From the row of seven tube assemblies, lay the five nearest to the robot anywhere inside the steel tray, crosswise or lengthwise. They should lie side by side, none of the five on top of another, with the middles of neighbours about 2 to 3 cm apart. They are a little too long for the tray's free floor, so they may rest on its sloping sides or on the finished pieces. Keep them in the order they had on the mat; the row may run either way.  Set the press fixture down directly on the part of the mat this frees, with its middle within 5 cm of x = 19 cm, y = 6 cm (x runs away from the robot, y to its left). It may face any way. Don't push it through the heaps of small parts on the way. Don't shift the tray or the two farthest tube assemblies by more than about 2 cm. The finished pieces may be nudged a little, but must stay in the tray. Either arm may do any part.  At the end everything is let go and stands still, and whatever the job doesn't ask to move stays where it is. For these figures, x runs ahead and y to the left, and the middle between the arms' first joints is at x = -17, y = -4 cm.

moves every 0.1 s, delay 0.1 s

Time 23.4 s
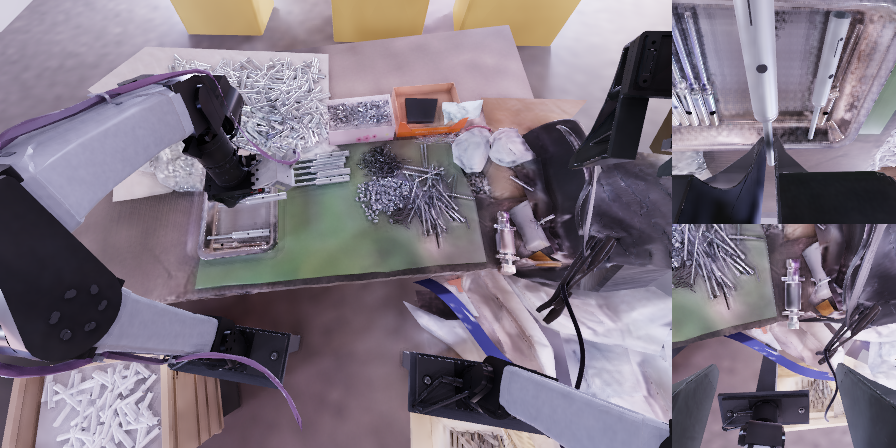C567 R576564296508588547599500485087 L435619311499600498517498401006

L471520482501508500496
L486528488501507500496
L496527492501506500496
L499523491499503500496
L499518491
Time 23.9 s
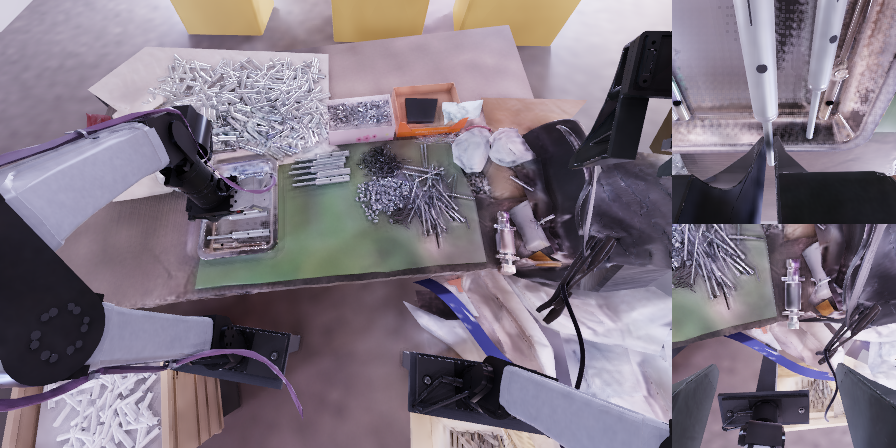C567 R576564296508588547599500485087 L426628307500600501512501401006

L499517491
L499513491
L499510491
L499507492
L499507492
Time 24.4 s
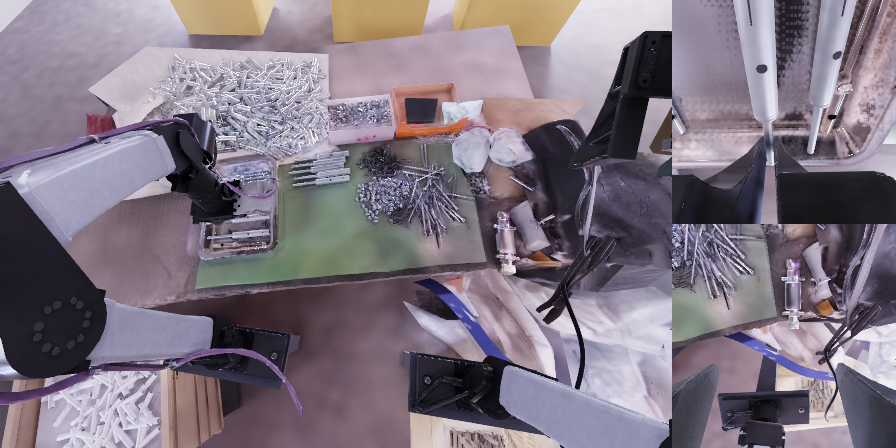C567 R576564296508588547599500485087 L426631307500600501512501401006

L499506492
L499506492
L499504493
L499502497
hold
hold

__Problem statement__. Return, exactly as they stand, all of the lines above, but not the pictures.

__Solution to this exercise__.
From the row of seven tube assemblies, lay the five nearest to the robot anywhere inside the steel tray, crosswise or lengthwise. They should lie side by side, none of the five on top of another, with the middles of neighbours about 2 to 3 cm apart. They are a little too long for the tray's free floor, so they may rest on its sloping sides or on the finished pieces. Keep them in the order they had on the mat; the row may run either way.  Set the press fixture down directly on the part of the mat this frees, with its middle within 5 cm of x = 19 cm, y = 6 cm (x runs away from the robot, y to its left). It may face any way. Don't push it through the heaps of small parts on the way. Don't shift the tray or the two farthest tube assemblies by more than about 2 cm. The finished pieces may be nudged a little, but must stay in the tray. Either arm may do any part.  At the end everything is let go and stands still, and whatever the job doesn't ask to move stays where it is. For these figures, x runs ahead and y to the left, and the middle between the arms' first joints is at x = -17, y = -4 cm.

moves every 0.1 s, delay 0.1 s

Time 23.4 s
C567 R576564296508588547599500485087 L435619311499600498517498401006

L471520482501508500496
L486528488501507500496
L496527492501506500496
L499523491499503500496
L499518491
Time 23.9 s
C567 R576564296508588547599500485087 L426628307500600501512501401006

L499517491
L499513491
L499510491
L499507492
L499507492
Time 24.4 s
C567 R576564296508588547599500485087 L426631307500600501512501401006

L499506492
L499506492
L499504493
L499502497
hold
hold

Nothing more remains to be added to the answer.